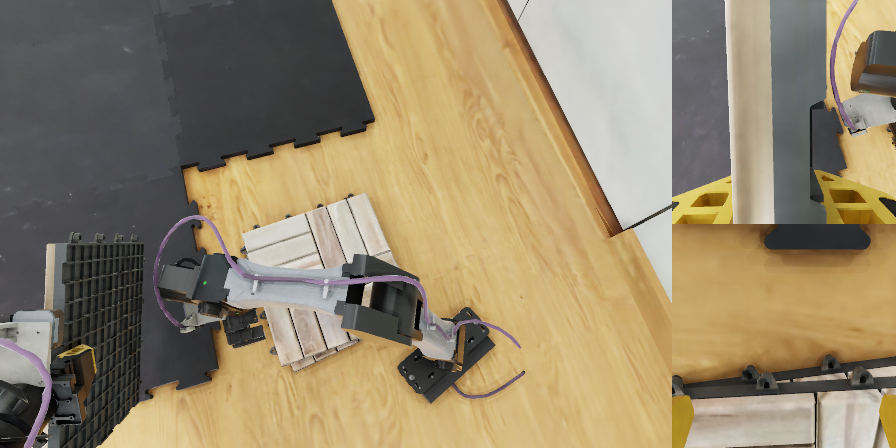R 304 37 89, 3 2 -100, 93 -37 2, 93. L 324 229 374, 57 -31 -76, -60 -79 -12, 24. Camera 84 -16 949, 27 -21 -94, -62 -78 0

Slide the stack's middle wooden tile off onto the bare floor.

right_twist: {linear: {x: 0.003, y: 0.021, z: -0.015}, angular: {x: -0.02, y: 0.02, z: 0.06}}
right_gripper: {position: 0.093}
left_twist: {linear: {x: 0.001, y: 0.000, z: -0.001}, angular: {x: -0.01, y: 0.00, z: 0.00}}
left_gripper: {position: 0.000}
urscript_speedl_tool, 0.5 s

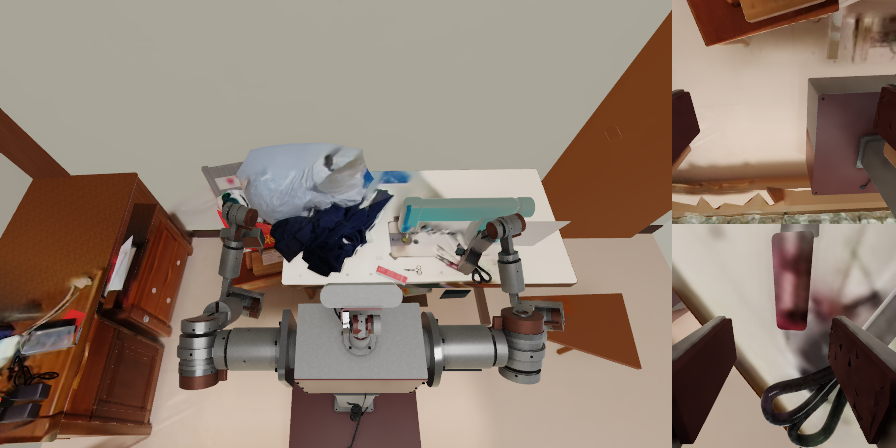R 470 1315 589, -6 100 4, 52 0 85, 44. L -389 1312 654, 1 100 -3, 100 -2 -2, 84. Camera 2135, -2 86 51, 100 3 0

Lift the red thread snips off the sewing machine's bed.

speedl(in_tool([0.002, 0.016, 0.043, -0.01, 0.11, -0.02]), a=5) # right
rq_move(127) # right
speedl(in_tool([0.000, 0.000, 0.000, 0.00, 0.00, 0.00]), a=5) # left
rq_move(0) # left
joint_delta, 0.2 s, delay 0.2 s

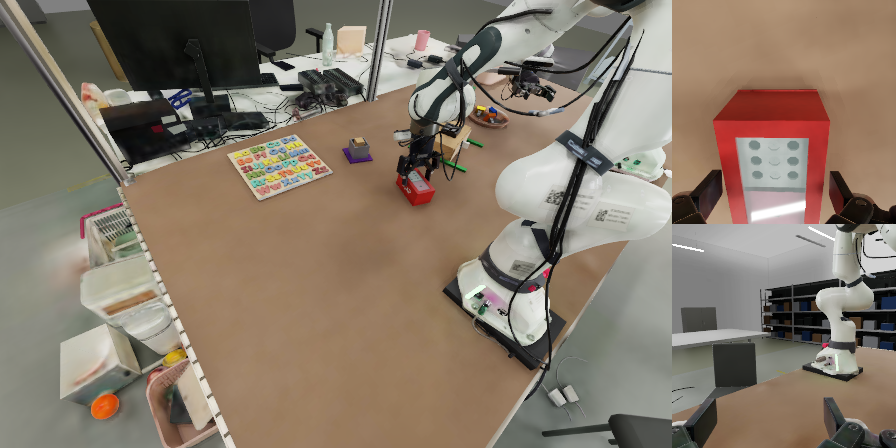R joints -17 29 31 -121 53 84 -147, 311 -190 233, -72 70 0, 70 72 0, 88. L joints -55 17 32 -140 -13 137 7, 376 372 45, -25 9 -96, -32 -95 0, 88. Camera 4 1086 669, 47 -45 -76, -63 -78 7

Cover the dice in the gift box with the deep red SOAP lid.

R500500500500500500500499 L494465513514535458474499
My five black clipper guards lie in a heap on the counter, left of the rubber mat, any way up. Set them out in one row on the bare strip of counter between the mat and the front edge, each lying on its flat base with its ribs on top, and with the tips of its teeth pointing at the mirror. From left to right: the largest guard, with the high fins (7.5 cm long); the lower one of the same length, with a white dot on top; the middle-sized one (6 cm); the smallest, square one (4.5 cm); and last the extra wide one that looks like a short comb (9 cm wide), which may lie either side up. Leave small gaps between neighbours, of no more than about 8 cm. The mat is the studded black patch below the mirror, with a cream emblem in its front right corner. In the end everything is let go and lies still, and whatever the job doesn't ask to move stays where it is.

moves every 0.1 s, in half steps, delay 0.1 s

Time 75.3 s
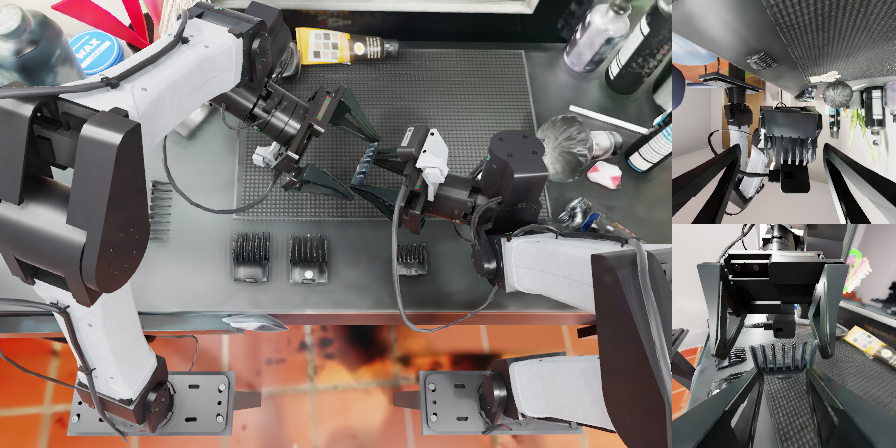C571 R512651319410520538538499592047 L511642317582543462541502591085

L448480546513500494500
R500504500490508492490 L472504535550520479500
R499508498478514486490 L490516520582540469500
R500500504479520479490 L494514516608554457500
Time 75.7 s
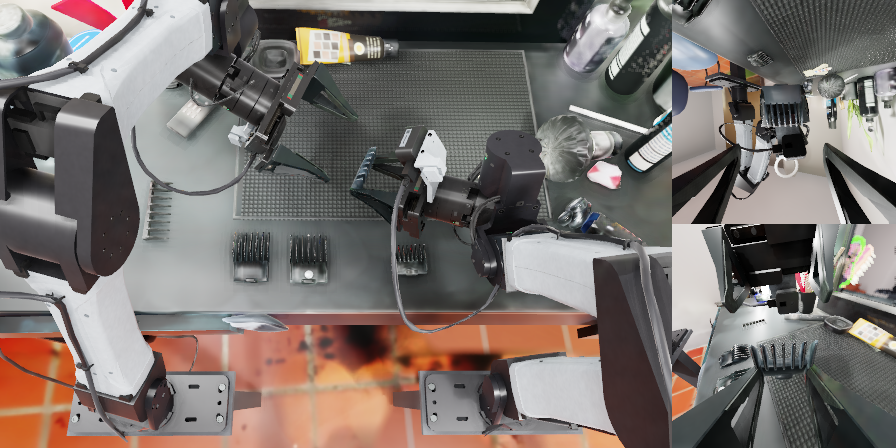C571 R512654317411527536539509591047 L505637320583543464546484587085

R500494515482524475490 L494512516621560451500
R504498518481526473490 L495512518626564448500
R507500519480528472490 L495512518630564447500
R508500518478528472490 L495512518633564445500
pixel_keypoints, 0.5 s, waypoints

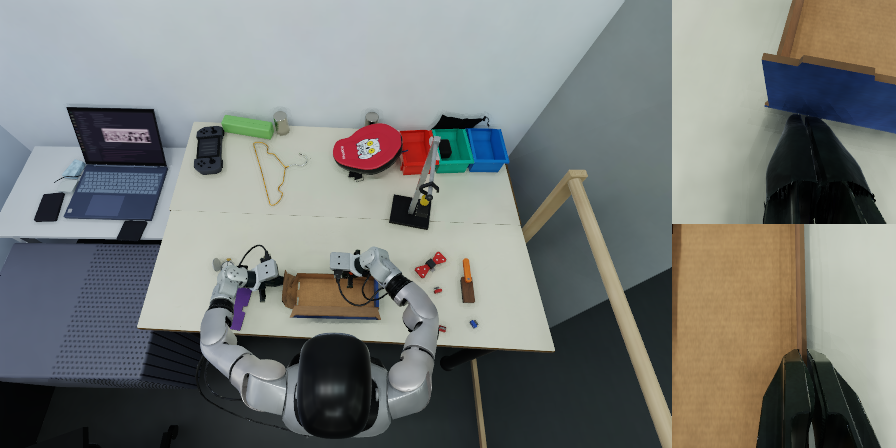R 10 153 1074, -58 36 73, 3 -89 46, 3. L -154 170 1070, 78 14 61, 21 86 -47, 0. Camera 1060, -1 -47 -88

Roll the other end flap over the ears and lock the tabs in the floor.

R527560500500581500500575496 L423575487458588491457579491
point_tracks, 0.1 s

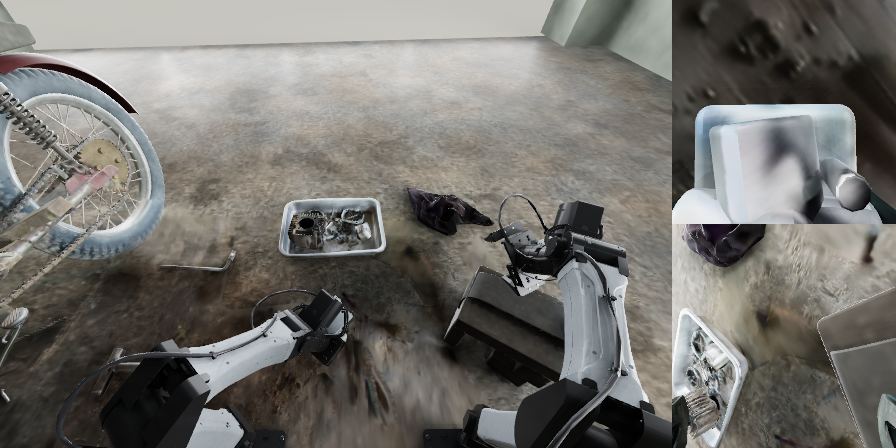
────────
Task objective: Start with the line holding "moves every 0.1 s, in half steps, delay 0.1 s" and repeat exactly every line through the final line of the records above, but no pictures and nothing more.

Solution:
moves every 0.1 s, in half steps, delay 0.1 s

Time 75.3 s
C571 R512651319410520538538499592047 L511642317582543462541502591085

L448480546513500494500
R500504500490508492490 L472504535550520479500
R499508498478514486490 L490516520582540469500
R500500504479520479490 L494514516608554457500
Time 75.7 s
C571 R512654317411527536539509591047 L505637320583543464546484587085

R500494515482524475490 L494512516621560451500
R504498518481526473490 L495512518626564448500
R507500519480528472490 L495512518630564447500
R508500518478528472490 L495512518633564445500
pixel_keypoints, 0.5 s, waypoints

R 10 153 1074, -58 36 73, 3 -89 46, 3. L -154 170 1070, 78 14 61, 21 86 -47, 0. Camera 1060, -1 -47 -88

Roll the other end flap over the ears and lock the tabs in the floor.

R527560500500581500500575496 L423575487458588491457579491
point_tracks, 0.1 s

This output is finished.